The California Spangled Cat is an experimental breed of cat with markings that resemble the cheetah or leopard created by Paul Casey.
==History==
Paul Casey was inspired to create the breed from a conversation he had with Louis Leakey. In relation to the death of a leopard by poachers Casey and Leakey discussed how people would be more likely to support conservation efforts if they had a cat that resembled a leopard.

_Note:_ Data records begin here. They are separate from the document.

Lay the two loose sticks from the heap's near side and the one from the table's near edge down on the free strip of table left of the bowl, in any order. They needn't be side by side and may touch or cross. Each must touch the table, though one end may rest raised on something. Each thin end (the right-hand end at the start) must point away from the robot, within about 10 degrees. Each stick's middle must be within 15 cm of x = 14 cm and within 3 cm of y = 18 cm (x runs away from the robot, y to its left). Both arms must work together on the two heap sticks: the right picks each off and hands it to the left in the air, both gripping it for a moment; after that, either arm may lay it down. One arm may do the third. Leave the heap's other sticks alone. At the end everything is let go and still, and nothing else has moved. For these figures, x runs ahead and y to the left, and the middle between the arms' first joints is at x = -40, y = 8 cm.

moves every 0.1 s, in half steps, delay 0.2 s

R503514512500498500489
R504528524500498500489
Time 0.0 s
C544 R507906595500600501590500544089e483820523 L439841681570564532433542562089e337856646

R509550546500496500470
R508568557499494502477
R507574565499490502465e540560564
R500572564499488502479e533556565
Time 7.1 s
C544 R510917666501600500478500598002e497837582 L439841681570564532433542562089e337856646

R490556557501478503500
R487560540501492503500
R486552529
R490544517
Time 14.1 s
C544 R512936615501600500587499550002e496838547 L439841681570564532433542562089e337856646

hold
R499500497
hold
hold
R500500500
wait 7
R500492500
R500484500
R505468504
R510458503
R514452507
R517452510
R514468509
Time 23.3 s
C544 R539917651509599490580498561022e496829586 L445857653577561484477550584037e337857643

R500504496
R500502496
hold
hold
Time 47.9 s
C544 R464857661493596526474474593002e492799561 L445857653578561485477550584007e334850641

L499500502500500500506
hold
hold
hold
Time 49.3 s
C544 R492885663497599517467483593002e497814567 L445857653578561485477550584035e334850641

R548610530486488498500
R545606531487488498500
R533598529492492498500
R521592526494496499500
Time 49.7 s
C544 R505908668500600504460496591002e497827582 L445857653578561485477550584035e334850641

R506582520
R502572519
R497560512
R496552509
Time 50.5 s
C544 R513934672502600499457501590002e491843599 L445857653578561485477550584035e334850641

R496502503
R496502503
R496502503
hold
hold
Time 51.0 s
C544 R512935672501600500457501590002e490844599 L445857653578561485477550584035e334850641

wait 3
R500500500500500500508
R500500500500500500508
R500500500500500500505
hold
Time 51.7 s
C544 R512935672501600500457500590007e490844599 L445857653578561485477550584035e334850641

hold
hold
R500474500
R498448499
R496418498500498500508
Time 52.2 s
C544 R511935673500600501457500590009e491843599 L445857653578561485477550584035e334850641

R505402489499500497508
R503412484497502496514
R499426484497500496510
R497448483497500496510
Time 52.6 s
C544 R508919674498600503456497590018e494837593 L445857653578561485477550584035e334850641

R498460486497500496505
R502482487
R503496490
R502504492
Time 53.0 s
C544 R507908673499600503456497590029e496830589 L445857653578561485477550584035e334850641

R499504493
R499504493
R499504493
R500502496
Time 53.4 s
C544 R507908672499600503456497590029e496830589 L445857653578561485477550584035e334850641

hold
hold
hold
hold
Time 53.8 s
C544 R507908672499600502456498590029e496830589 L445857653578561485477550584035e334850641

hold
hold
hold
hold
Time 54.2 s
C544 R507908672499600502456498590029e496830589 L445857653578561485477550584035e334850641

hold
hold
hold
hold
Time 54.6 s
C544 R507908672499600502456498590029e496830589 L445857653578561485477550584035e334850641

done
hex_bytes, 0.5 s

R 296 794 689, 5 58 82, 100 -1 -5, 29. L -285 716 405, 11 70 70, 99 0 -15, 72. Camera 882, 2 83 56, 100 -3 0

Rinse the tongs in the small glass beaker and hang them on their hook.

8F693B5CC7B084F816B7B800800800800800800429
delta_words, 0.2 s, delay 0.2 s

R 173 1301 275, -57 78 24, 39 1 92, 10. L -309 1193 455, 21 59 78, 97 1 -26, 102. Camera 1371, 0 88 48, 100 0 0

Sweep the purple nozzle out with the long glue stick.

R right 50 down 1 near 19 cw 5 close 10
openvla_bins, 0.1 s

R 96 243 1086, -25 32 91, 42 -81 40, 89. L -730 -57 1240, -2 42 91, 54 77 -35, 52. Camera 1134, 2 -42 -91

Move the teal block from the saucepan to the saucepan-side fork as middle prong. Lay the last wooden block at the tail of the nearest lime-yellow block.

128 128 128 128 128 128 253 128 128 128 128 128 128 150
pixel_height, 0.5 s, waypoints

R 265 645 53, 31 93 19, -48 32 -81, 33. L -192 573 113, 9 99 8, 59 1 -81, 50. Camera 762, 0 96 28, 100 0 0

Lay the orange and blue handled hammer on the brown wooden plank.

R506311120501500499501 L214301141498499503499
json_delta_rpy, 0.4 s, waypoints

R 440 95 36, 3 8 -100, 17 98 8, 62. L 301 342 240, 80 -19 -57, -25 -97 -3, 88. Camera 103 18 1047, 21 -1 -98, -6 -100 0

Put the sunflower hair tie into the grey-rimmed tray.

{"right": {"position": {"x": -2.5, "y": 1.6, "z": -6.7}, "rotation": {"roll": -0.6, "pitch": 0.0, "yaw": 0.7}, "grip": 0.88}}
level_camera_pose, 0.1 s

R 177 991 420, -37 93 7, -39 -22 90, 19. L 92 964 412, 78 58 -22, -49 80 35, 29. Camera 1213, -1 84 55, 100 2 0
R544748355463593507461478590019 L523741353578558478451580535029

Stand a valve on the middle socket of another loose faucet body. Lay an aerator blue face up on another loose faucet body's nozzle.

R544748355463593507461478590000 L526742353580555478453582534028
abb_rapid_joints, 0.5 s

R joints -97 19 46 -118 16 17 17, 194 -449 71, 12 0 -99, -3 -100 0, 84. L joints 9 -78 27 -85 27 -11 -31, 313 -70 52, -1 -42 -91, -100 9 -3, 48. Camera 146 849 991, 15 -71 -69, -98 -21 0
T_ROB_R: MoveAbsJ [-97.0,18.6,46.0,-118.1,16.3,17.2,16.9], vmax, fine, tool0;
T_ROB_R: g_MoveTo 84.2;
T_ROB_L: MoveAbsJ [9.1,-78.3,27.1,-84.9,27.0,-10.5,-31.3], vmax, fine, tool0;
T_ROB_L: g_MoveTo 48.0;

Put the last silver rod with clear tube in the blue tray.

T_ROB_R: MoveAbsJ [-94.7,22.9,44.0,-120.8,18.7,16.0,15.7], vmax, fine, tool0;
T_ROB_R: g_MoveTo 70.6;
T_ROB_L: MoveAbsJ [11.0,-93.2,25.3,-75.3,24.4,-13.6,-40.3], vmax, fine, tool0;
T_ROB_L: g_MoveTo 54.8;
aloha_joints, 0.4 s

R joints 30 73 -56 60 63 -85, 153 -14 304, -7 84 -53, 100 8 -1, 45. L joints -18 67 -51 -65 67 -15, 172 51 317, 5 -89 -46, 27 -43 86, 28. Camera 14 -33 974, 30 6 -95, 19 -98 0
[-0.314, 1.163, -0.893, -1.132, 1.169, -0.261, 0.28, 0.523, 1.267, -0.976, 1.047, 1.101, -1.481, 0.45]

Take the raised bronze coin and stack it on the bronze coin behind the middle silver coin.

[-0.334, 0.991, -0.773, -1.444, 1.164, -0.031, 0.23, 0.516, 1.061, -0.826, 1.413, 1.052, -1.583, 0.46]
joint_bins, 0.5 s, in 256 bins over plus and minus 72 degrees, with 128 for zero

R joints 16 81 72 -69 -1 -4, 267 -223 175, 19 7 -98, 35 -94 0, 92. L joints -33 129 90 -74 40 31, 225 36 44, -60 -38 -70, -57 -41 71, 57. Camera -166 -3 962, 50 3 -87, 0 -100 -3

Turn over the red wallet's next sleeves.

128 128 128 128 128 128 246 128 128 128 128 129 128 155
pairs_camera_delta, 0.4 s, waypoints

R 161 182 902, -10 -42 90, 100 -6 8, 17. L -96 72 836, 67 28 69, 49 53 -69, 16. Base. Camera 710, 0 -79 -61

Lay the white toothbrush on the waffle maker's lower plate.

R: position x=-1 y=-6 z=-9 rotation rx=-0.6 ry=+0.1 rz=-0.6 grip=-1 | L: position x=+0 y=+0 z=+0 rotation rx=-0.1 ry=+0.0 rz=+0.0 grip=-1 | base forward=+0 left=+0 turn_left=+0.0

Casey started with breeding a female Traditional Siamese to a Turkish Angora. Later breeds added to the bloodline were the British Shorthair, American Shorthair, Manx, and Abyssinian. Later on moggies from Malaya and Egypt were added to the gene pool. By 1985 the look of the breed had been established and managed to form a breed club, the California Spangled Cat Association.

Casey advertised his breed in the Neiman-Marcus catalog which generated controversy from both fanciers and animal rights activists, the latter due to Neiman-Marcus catalog advertising animal coats. The widespread publicity worked in Casey's favour and hundreds of people inquired about the breed.

Despite the publicity the breeds numbers progressed slowly due to most cats being sold. In 1994 a California Sprangled won best in show at a Paris fancier competition.

In 2003 only around 200 California Sprangled Cats were recorded to exist.
==Recognition==
The California Sprangled has experimental recognition with both the American Cat Association (ACA) and The International Cat Association (TICA).
==Appearance==
The California Sprangled's markings are similar to that of a leopard or cheetah with well defined spots and musculature. The spots may be round, square, triangular, and oval. Eyelet, fish scale, and crescent spots are disallowed.